The Role of Nrf2 in Cellular Innate Immune Response to Inflammatory Injury
Toxicological Research 2009;25:159−173
Published online December 31, 2009
© 2009 The Korean Society Of Toxicology.

Research Institute of Pharmaceutical Sciences, College of Pharmacy, Seoul National University, Seoul 151-742, Korea
Young-Joon Surh, College of Pharmacy, Seoul National University, 599 Kwanak-ro, Kwanak-gu, Seoul 151-742, Korea E-mail:
Received: December 2, 2009; Accepted: December 2, 2009
This is an Open Access article distributed under the terms of the Creative Commons Attribution Non-Commercial License ( which permits unrestricted non-commercial use, distribution, and reproduction in any medium, provided the original work is properly cited.

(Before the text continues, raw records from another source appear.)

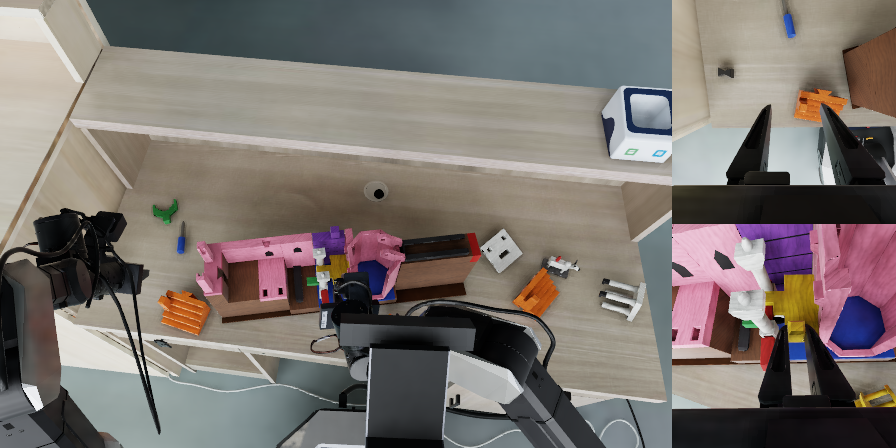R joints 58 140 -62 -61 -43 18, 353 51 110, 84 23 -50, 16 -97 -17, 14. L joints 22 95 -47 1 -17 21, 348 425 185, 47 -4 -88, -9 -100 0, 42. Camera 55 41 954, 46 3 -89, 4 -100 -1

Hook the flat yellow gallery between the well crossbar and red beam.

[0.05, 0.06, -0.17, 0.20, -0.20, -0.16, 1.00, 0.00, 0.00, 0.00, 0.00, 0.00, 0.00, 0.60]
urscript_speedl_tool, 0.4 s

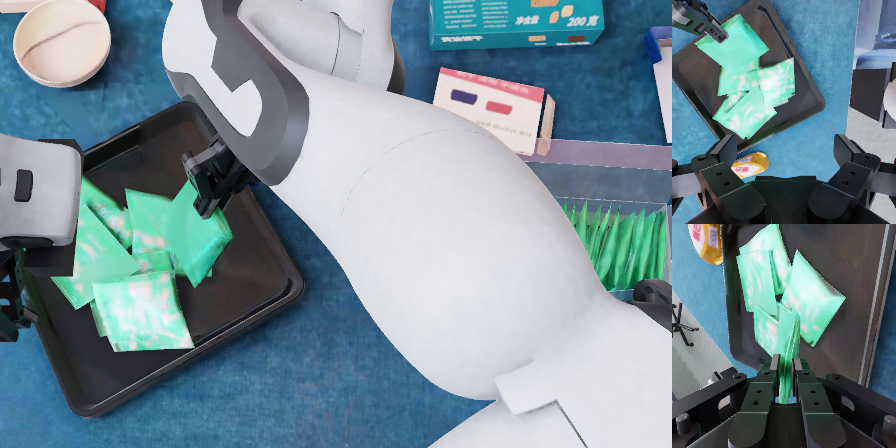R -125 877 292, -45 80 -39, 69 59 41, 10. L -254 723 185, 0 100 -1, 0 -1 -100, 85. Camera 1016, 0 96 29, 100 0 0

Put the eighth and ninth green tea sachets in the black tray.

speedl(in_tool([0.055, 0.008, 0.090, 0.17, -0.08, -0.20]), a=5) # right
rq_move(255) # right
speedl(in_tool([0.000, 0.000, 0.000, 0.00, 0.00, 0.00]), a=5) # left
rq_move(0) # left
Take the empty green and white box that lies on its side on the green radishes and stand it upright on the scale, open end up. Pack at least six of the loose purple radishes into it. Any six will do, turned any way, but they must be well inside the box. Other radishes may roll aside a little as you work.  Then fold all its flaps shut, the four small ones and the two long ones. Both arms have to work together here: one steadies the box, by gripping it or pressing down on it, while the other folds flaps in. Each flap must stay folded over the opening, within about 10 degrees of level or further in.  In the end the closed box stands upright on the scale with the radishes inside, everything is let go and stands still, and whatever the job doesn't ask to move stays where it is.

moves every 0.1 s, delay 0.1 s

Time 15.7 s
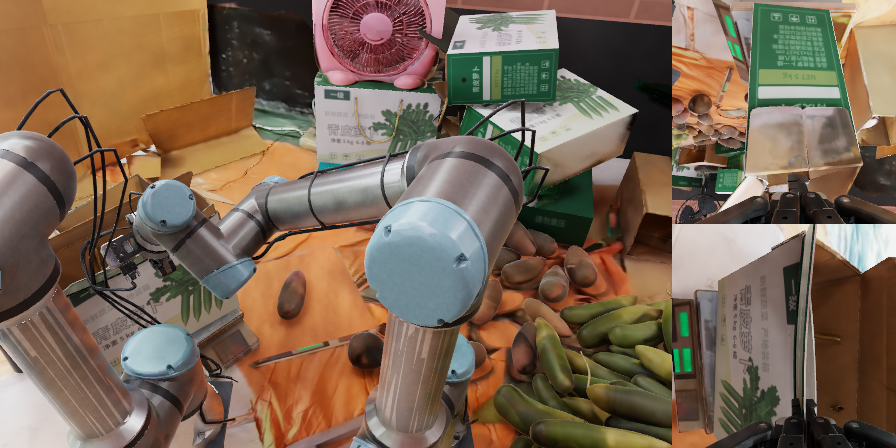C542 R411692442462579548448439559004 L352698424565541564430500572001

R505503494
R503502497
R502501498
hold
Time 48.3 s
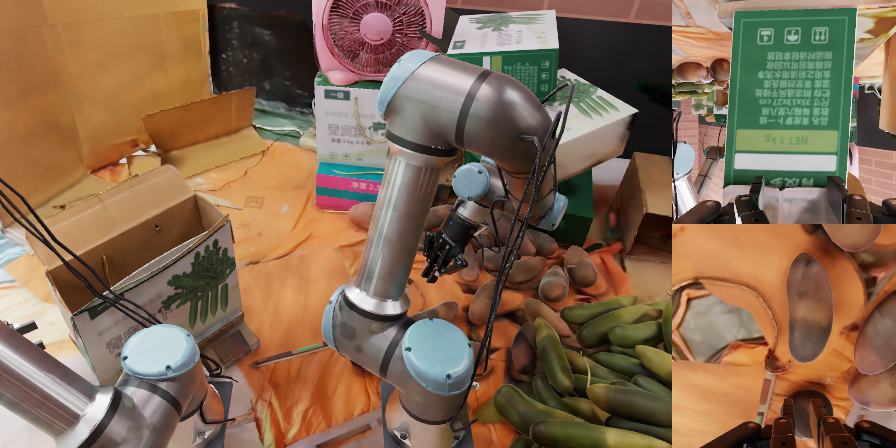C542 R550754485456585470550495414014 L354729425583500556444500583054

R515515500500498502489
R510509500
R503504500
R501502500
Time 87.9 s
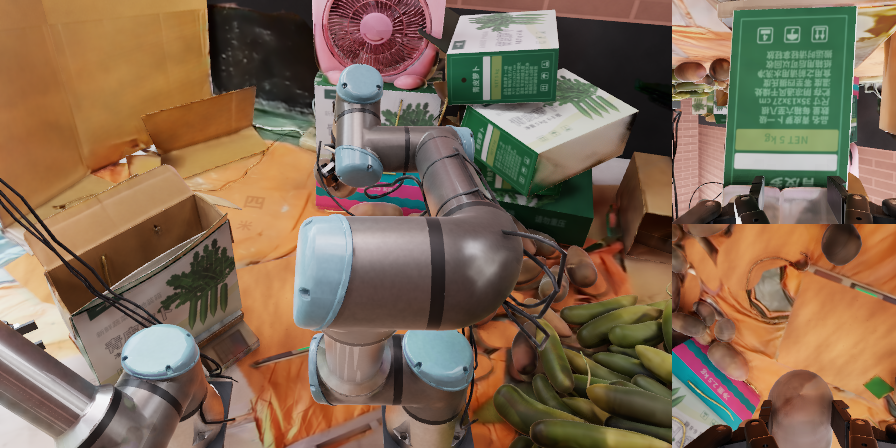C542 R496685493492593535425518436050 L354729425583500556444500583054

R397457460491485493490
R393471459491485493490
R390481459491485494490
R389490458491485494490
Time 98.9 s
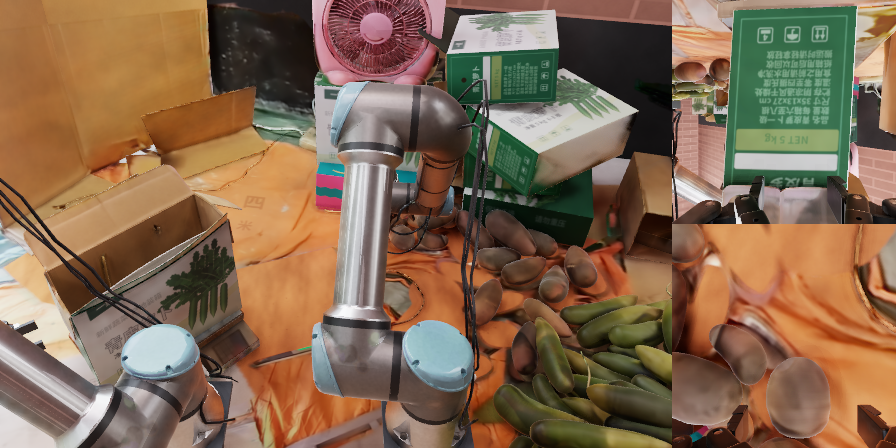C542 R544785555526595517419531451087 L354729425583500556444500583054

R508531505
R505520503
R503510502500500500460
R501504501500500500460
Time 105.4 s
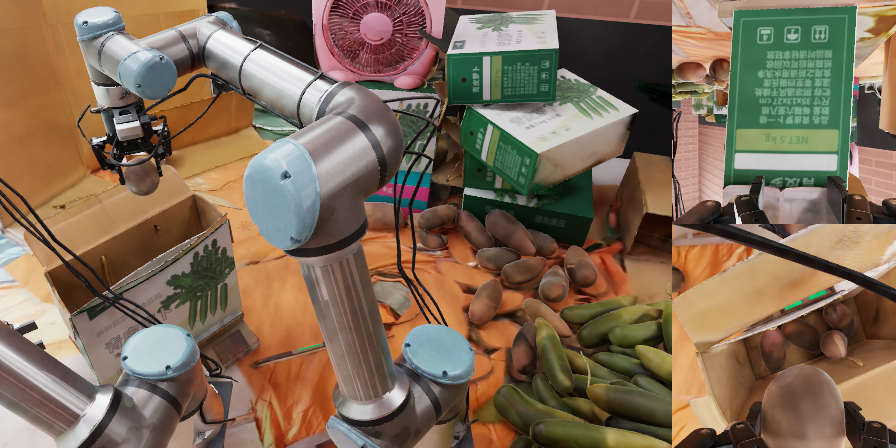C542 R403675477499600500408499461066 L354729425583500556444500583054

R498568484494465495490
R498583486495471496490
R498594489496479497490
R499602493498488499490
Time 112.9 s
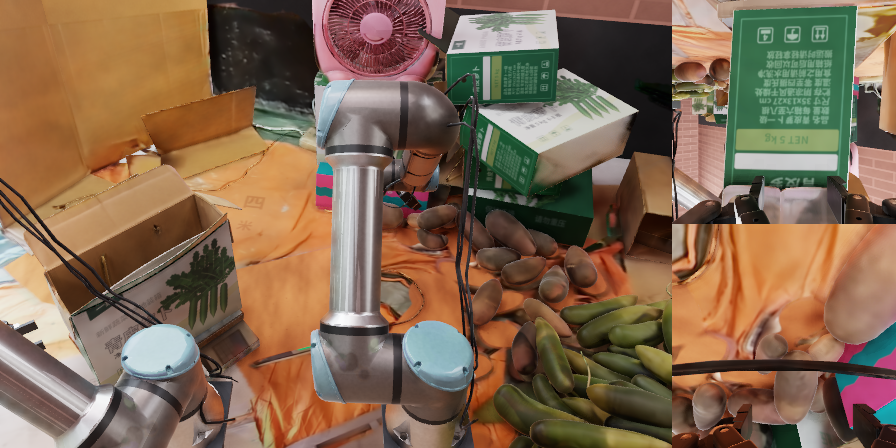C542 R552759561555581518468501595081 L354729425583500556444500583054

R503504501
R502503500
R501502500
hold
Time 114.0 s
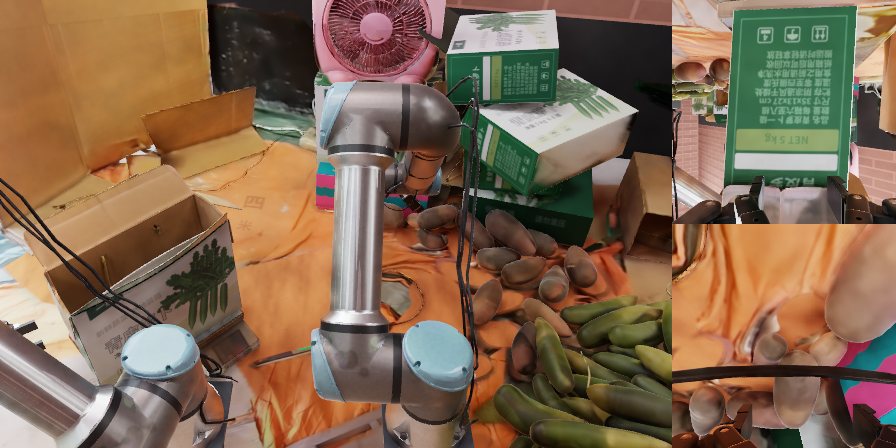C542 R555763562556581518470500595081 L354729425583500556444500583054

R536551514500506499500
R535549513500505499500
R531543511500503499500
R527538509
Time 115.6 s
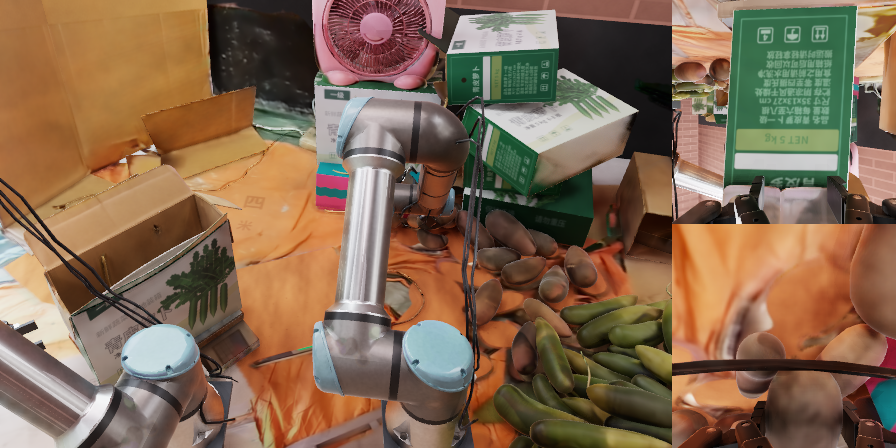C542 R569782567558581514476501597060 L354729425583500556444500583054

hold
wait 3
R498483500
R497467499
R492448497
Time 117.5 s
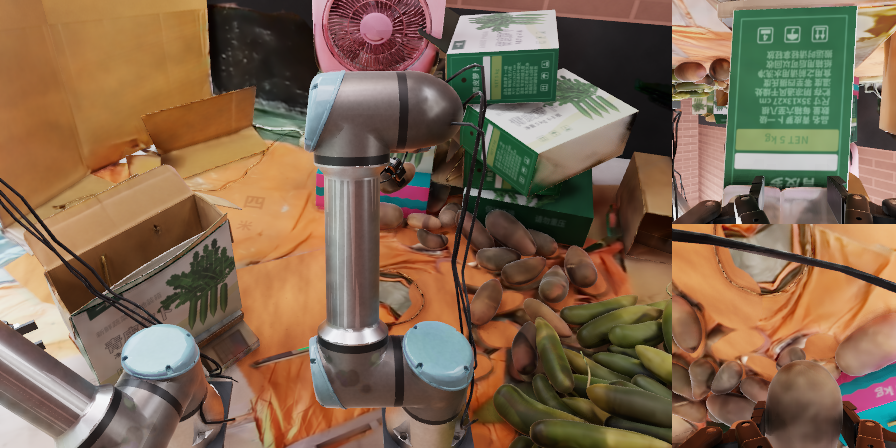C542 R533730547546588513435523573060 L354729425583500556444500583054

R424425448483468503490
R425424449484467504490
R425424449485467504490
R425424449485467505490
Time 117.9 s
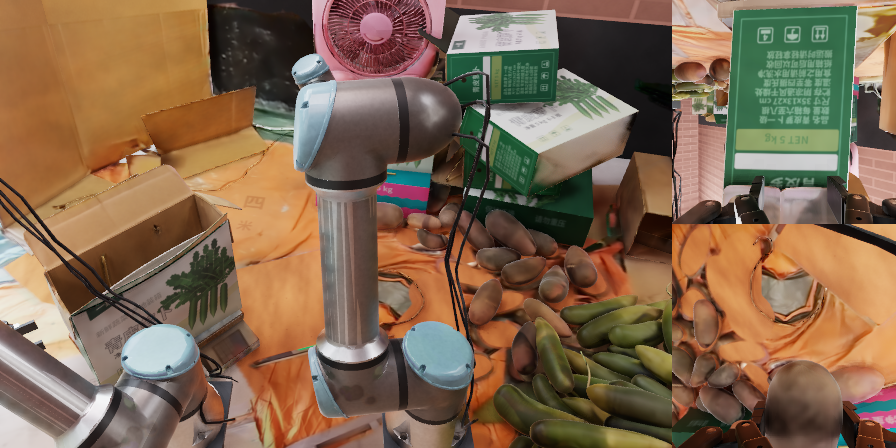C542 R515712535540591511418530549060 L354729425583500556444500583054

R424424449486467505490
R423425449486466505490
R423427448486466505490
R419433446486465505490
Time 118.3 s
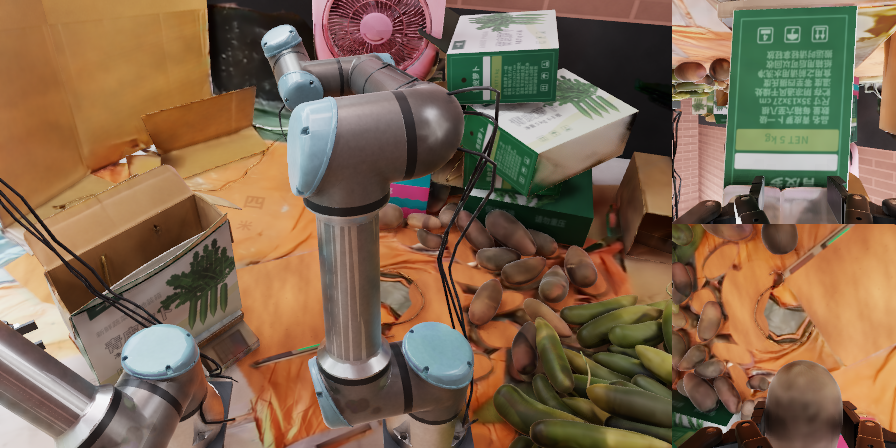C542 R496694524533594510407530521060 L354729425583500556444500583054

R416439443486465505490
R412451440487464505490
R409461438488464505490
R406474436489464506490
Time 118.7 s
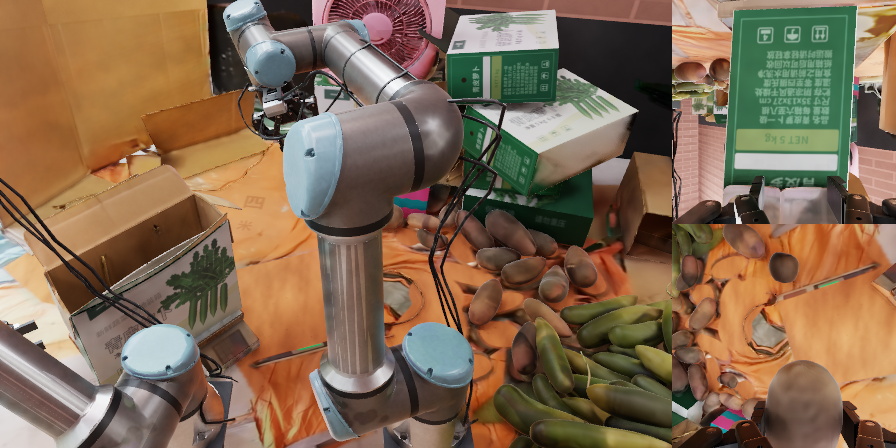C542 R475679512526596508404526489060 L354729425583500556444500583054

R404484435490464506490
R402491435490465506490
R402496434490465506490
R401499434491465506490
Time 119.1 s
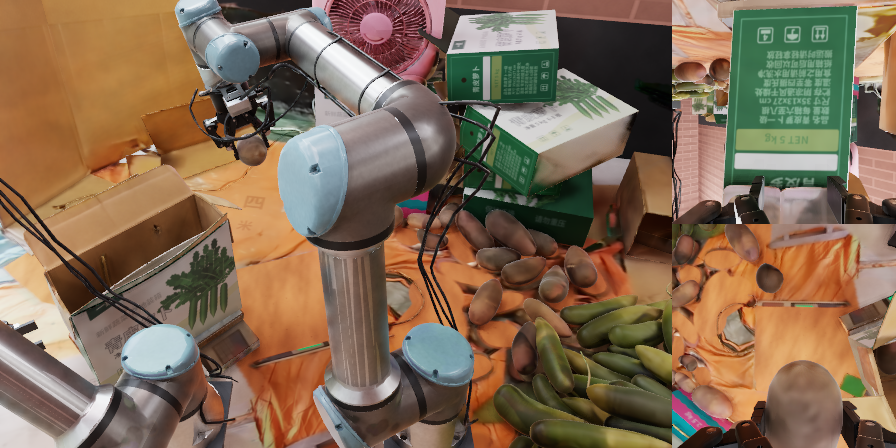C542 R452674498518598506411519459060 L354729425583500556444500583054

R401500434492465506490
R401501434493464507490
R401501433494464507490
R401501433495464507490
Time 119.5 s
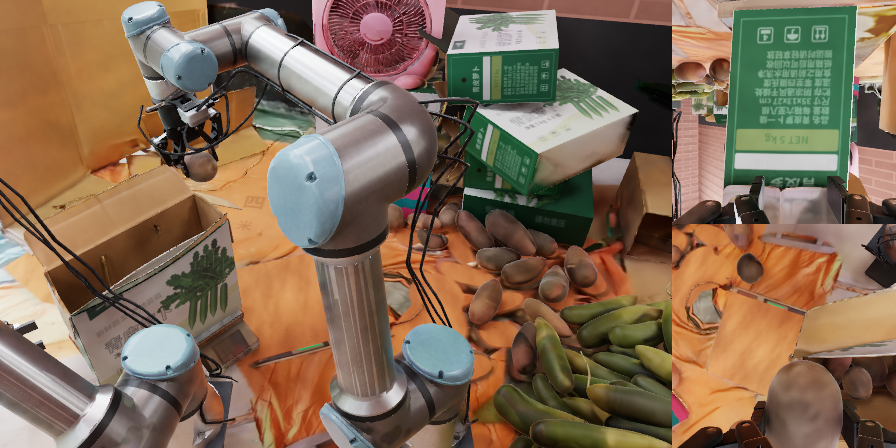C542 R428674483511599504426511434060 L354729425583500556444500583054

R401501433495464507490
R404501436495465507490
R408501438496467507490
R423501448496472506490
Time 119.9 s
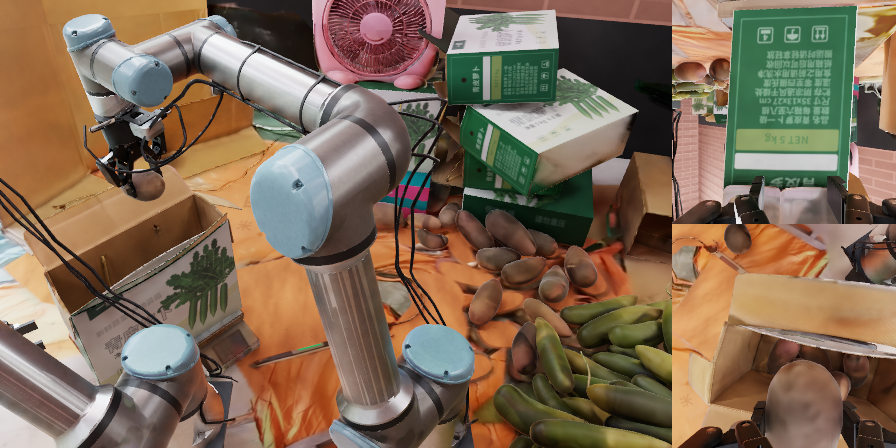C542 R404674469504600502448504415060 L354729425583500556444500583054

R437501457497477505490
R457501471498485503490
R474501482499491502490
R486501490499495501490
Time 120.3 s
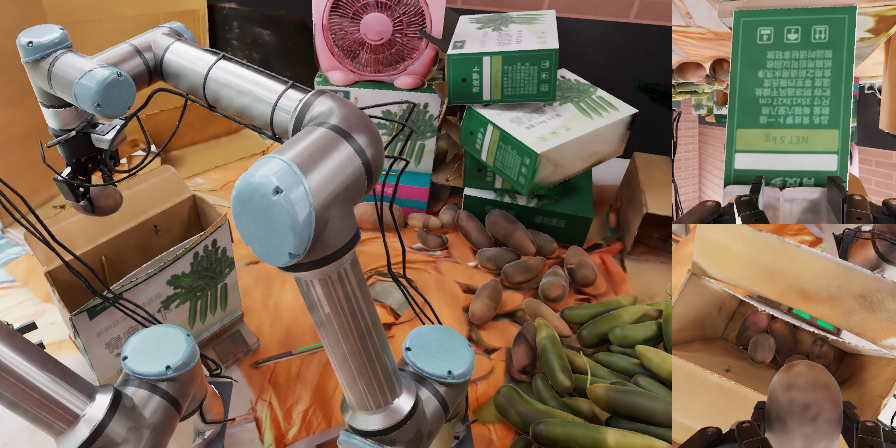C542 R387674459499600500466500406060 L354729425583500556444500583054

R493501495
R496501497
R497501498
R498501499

Nuclear factor erythroid derived 2-related factor-2 (Nrf2) is a master transcription regulator of antioxidant and cytoprotective proteins that mediate cellular defense against oxidative and inflammatory stresses. Disruption of cellular stress response by Nrf2 deficiency causes enhanced susceptibility to infection and related inflammatory diseases as a consequence of exacerbated immune-mediated hypersensitivity and autoimmunity. The cellular defense capacity potentiated by Nrf2 activation appears to balance the population of CD4+ and CD8+ of lymph node cells for proper innate immune responses. Nrf2 can negatively regulate the activation of pro-inflammatory signaling molecules such as p38 MAPK, NF-κB, and AP-1. Nrf2 subsequently functions to inhibit the production of pro-inflammatory mediators including cytokines, chemokines, cell adhesion molecules, matrix metalloproteinases, COX-2 and iNOS. Although not clearly elucidated, the antioxidative function of genes targeted by Nrf2 may cooperatively regulate the innate immune response and also repress the expression of pro-inflammatory mediators.